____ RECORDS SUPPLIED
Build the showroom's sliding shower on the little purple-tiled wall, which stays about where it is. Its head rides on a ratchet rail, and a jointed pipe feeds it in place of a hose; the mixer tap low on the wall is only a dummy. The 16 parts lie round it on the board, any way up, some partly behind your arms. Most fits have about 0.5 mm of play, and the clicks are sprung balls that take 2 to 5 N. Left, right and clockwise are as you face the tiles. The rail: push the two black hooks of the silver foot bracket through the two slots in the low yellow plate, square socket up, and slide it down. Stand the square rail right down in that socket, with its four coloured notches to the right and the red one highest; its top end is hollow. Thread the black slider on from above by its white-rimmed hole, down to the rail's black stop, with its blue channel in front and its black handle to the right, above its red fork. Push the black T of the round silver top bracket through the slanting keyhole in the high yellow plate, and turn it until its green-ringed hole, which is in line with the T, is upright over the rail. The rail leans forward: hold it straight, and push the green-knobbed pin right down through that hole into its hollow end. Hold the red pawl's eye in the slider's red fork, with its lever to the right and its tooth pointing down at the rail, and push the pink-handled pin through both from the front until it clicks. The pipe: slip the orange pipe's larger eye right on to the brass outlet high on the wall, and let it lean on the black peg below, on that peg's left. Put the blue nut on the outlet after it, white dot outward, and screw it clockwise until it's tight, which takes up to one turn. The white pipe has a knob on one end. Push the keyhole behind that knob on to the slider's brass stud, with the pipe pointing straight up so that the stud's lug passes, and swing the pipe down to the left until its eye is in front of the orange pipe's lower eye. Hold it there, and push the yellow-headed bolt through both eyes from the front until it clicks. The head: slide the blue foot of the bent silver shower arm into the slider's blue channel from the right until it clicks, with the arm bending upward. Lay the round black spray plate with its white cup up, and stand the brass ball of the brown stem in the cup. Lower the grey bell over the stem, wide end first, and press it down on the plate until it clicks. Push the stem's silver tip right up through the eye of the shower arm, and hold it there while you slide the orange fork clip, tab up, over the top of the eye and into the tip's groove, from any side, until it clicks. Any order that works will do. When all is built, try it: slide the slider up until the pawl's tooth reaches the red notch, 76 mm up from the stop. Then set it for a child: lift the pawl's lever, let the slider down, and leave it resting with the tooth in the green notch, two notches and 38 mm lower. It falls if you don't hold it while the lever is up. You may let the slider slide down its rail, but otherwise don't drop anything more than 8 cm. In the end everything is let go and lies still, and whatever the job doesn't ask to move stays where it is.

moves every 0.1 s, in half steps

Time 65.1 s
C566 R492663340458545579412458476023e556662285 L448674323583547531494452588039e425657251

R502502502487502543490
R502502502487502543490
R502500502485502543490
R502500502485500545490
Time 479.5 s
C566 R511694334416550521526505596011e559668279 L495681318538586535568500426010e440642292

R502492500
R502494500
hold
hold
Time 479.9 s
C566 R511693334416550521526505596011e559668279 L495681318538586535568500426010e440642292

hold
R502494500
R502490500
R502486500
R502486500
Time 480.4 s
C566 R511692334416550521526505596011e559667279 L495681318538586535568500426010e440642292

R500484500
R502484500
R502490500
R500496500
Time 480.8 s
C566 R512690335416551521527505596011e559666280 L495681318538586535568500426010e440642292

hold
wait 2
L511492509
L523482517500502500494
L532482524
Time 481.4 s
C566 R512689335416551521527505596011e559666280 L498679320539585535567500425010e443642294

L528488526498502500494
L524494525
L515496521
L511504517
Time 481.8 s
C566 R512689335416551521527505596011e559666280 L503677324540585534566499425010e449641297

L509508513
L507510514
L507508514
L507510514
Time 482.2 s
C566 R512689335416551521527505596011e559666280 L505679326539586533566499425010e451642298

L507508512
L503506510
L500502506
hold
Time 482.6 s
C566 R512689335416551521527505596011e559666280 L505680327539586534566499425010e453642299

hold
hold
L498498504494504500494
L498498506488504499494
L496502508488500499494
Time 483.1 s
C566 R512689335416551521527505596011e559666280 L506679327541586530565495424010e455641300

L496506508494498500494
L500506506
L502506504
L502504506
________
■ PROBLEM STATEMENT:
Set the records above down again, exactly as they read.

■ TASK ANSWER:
Build the showroom's sliding shower on the little purple-tiled wall, which stays about where it is. Its head rides on a ratchet rail, and a jointed pipe feeds it in place of a hose; the mixer tap low on the wall is only a dummy. The 16 parts lie round it on the board, any way up, some partly behind your arms. Most fits have about 0.5 mm of play, and the clicks are sprung balls that take 2 to 5 N. Left, right and clockwise are as you face the tiles. The rail: push the two black hooks of the silver foot bracket through the two slots in the low yellow plate, square socket up, and slide it down. Stand the square rail right down in that socket, with its four coloured notches to the right and the red one highest; its top end is hollow. Thread the black slider on from above by its white-rimmed hole, down to the rail's black stop, with its blue channel in front and its black handle to the right, above its red fork. Push the black T of the round silver top bracket through the slanting keyhole in the high yellow plate, and turn it until its green-ringed hole, which is in line with the T, is upright over the rail. The rail leans forward: hold it straight, and push the green-knobbed pin right down through that hole into its hollow end. Hold the red pawl's eye in the slider's red fork, with its lever to the right and its tooth pointing down at the rail, and push the pink-handled pin through both from the front until it clicks. The pipe: slip the orange pipe's larger eye right on to the brass outlet high on the wall, and let it lean on the black peg below, on that peg's left. Put the blue nut on the outlet after it, white dot outward, and screw it clockwise until it's tight, which takes up to one turn. The white pipe has a knob on one end. Push the keyhole behind that knob on to the slider's brass stud, with the pipe pointing straight up so that the stud's lug passes, and swing the pipe down to the left until its eye is in front of the orange pipe's lower eye. Hold it there, and push the yellow-headed bolt through both eyes from the front until it clicks. The head: slide the blue foot of the bent silver shower arm into the slider's blue channel from the right until it clicks, with the arm bending upward. Lay the round black spray plate with its white cup up, and stand the brass ball of the brown stem in the cup. Lower the grey bell over the stem, wide end first, and press it down on the plate until it clicks. Push the stem's silver tip right up through the eye of the shower arm, and hold it there while you slide the orange fork clip, tab up, over the top of the eye and into the tip's groove, from any side, until it clicks. Any order that works will do. When all is built, try it: slide the slider up until the pawl's tooth reaches the red notch, 76 mm up from the stop. Then set it for a child: lift the pawl's lever, let the slider down, and leave it resting with the tooth in the green notch, two notches and 38 mm lower. It falls if you don't hold it while the lever is up. You may let the slider slide down its rail, but otherwise don't drop anything more than 8 cm. In the end everything is let go and lies still, and whatever the job doesn't ask to move stays where it is.

moves every 0.1 s, in half steps

Time 65.1 s
C566 R492663340458545579412458476023e556662285 L448674323583547531494452588039e425657251

R502502502487502543490
R502502502487502543490
R502500502485502543490
R502500502485500545490
Time 479.5 s
C566 R511694334416550521526505596011e559668279 L495681318538586535568500426010e440642292

R502492500
R502494500
hold
hold
Time 479.9 s
C566 R511693334416550521526505596011e559668279 L495681318538586535568500426010e440642292

hold
R502494500
R502490500
R502486500
R502486500
Time 480.4 s
C566 R511692334416550521526505596011e559667279 L495681318538586535568500426010e440642292

R500484500
R502484500
R502490500
R500496500
Time 480.8 s
C566 R512690335416551521527505596011e559666280 L495681318538586535568500426010e440642292

hold
wait 2
L511492509
L523482517500502500494
L532482524
Time 481.4 s
C566 R512689335416551521527505596011e559666280 L498679320539585535567500425010e443642294

L528488526498502500494
L524494525
L515496521
L511504517
Time 481.8 s
C566 R512689335416551521527505596011e559666280 L503677324540585534566499425010e449641297

L509508513
L507510514
L507508514
L507510514
Time 482.2 s
C566 R512689335416551521527505596011e559666280 L505679326539586533566499425010e451642298

L507508512
L503506510
L500502506
hold
Time 482.6 s
C566 R512689335416551521527505596011e559666280 L505680327539586534566499425010e453642299

hold
hold
L498498504494504500494
L498498506488504499494
L496502508488500499494
Time 483.1 s
C566 R512689335416551521527505596011e559666280 L506679327541586530565495424010e455641300

L496506508494498500494
L500506506
L502506504
L502504506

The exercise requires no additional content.